Don’t miss part two in this series: Effective Strategies for Kafka Topic Partitioning.
New Relic was an early adopter of Apache Kafka; we recognized early on that the popular distributed streaming platform can be a great tool for building scalable, high-throughput, real-time streaming systems. We’ve built up a lot of experience on how to effectively spread processing load for maximum scalability.
The Events Pipeline team is responsible for plumbing some of New Relic’s core data streams—specifically, “event data.” These are fine-grained nuggets of monitoring data that record a single event at a particular moment in time. For example, an event could be an error thrown by an application, a page view on a browser, or an e-commerce shopping cart transaction.

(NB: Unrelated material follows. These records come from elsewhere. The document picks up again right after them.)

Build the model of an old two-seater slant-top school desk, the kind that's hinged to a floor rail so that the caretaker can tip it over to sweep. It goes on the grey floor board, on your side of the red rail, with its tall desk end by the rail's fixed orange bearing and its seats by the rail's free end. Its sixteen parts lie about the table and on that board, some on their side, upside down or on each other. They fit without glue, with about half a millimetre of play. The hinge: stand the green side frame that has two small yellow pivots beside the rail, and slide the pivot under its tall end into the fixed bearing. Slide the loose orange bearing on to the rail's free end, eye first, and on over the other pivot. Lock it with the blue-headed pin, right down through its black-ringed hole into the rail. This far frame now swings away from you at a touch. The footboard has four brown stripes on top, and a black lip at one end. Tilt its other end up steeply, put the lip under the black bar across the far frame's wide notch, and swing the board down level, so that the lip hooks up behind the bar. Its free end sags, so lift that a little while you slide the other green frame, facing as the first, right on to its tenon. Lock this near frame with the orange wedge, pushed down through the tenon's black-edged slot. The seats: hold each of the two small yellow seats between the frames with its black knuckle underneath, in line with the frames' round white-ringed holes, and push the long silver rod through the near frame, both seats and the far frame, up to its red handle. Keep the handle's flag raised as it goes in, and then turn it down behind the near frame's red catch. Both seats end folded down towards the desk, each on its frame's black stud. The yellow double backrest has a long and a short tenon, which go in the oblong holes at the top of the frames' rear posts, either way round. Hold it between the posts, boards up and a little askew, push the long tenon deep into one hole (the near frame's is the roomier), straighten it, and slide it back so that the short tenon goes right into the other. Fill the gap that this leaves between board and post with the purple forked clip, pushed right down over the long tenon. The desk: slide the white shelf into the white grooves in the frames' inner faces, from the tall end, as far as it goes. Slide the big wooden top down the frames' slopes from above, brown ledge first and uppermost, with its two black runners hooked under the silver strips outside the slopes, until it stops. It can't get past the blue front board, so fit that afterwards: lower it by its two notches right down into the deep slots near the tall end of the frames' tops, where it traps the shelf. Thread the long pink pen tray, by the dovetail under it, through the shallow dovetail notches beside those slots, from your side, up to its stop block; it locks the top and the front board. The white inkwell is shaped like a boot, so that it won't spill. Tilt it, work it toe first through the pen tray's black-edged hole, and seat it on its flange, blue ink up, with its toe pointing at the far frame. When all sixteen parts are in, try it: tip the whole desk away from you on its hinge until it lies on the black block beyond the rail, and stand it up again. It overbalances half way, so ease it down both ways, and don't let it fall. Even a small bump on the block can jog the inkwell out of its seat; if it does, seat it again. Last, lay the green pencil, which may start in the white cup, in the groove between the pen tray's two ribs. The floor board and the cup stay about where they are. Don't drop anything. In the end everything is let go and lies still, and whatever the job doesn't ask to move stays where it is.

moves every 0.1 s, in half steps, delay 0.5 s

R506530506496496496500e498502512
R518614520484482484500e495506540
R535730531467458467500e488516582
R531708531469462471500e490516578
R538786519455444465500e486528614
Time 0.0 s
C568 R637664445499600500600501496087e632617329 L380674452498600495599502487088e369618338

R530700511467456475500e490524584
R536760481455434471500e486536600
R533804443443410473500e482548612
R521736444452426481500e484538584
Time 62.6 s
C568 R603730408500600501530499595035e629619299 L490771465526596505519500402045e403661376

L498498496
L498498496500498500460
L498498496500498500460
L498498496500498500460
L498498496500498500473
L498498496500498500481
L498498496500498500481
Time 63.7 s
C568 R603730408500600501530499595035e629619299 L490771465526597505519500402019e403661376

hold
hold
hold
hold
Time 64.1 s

In this post, we show how we built our Kafka pipeline so that it stitches together microservices and serves as a changelog and “durable cache,” all with the idea of processing data streams as smoothly and effectively as possible at our scale. In an upcoming post, we’ll share thoughts on how we manage topic partitions in this pipeline.
This post assumes familiarity with the basics of Kafka, including consumer groups, partitions, and offsets. All of the examples were built using the consumer and producer APIs. (Note that this post is not about managing or troubleshooting a Kafka cluster. For that, see Kafkapocalypse: Monitoring Kafka Without Losing Your Mind.)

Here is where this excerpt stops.